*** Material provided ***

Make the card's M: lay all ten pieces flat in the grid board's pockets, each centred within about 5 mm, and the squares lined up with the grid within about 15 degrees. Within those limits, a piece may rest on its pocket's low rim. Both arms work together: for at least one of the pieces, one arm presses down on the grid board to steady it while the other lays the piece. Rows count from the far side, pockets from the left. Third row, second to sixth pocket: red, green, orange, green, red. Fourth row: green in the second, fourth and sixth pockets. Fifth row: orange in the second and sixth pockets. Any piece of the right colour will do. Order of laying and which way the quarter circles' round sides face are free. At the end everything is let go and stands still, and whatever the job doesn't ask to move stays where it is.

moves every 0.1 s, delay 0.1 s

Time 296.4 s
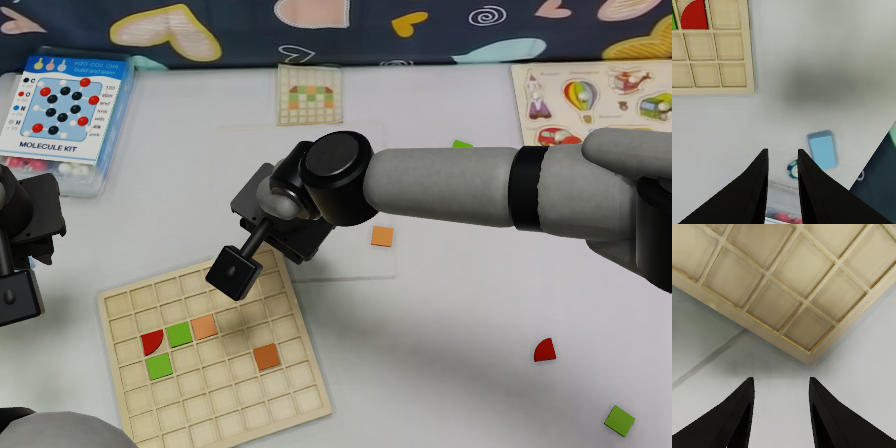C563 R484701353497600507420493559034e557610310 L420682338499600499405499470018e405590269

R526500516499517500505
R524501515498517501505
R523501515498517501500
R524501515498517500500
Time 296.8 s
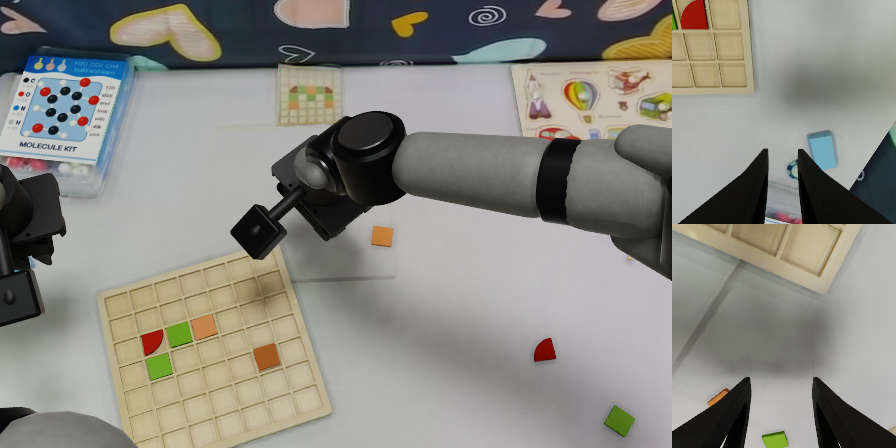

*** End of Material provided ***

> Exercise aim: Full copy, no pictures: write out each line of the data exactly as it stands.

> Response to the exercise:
Make the card's M: lay all ten pieces flat in the grid board's pockets, each centred within about 5 mm, and the squares lined up with the grid within about 15 degrees. Within those limits, a piece may rest on its pocket's low rim. Both arms work together: for at least one of the pieces, one arm presses down on the grid board to steady it while the other lays the piece. Rows count from the far side, pockets from the left. Third row, second to sixth pocket: red, green, orange, green, red. Fourth row: green in the second, fourth and sixth pockets. Fifth row: orange in the second and sixth pockets. Any piece of the right colour will do. Order of laying and which way the quarter circles' round sides face are free. At the end everything is let go and stands still, and whatever the job doesn't ask to move stays where it is.

moves every 0.1 s, delay 0.1 s

Time 296.4 s
C563 R484701353497600507420493559034e557610310 L420682338499600499405499470018e405590269

R526500516499517500505
R524501515498517501505
R523501515498517501500
R524501515498517500500
Time 296.8 s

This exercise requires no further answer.